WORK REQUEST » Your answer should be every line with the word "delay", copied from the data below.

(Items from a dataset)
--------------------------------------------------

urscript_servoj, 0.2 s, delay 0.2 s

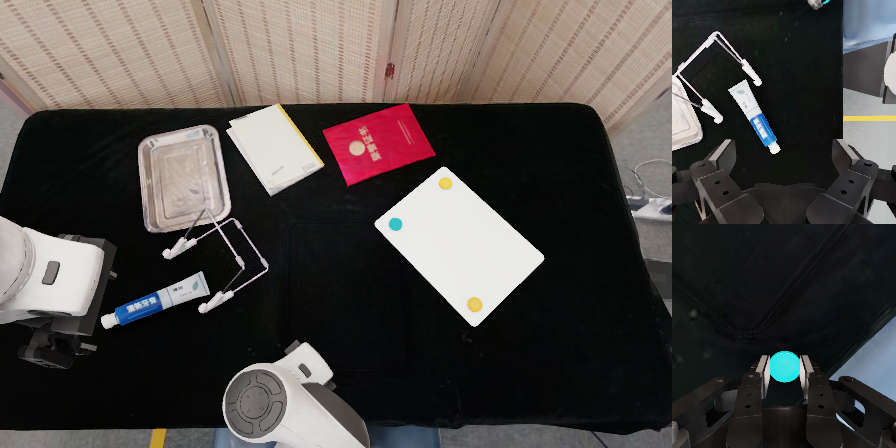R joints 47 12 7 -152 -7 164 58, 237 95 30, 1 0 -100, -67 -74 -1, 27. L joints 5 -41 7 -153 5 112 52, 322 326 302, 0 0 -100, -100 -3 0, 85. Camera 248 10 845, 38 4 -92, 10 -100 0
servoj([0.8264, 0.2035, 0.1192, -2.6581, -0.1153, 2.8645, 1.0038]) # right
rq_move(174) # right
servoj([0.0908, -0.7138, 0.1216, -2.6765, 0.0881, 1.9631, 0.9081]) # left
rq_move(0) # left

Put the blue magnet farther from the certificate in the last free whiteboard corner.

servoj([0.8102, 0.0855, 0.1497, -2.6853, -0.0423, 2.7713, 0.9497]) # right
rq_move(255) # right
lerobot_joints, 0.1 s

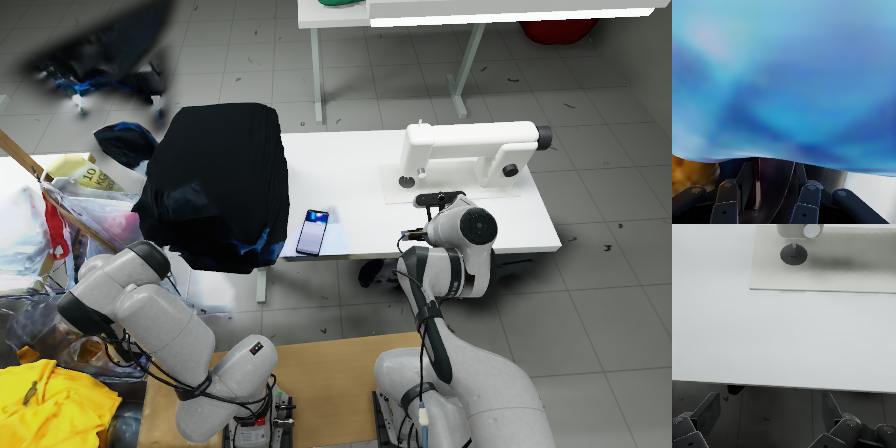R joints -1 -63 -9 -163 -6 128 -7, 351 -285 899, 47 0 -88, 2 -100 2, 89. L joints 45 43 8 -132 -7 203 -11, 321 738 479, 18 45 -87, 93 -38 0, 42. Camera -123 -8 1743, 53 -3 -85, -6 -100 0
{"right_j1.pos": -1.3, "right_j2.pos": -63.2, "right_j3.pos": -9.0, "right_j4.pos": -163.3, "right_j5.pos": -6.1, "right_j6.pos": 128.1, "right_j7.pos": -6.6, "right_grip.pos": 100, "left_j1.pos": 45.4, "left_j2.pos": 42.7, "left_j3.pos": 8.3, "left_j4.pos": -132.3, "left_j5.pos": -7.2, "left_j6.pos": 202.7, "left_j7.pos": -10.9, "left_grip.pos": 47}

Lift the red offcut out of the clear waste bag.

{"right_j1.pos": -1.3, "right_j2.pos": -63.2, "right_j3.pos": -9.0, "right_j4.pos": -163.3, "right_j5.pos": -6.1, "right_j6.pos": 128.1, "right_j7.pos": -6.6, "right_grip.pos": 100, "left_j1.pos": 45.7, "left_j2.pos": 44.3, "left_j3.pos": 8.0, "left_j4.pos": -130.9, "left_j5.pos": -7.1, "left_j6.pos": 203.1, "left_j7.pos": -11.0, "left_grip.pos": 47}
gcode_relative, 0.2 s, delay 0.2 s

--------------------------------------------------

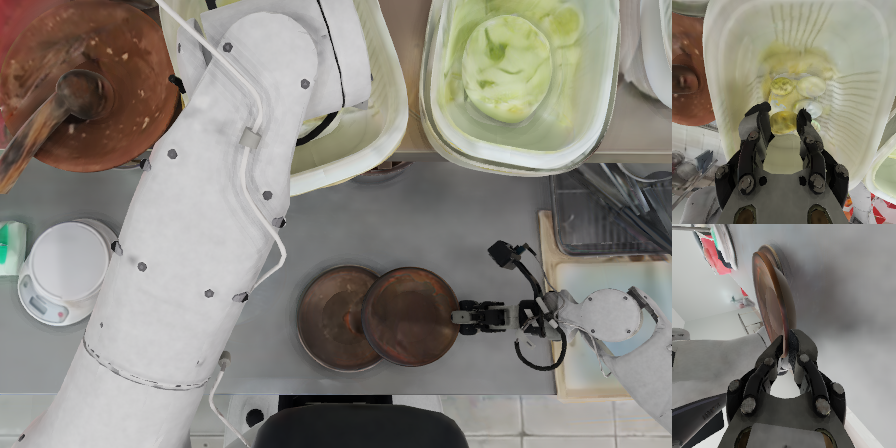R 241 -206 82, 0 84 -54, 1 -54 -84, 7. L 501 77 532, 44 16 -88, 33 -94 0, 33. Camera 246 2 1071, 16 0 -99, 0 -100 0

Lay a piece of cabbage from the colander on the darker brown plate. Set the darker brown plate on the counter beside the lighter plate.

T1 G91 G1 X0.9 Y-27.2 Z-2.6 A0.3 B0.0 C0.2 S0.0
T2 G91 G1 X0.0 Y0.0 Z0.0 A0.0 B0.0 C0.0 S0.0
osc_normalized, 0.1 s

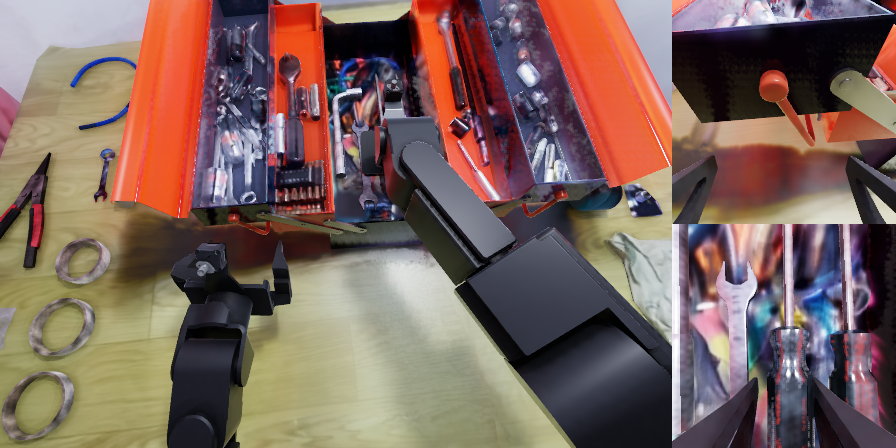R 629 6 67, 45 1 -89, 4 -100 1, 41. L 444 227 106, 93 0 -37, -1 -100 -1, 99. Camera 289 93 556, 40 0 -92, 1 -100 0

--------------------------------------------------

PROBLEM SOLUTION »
urscript_servoj, 0.2 s, delay 0.2 s
gcode_relative, 0.2 s, delay 0.2 s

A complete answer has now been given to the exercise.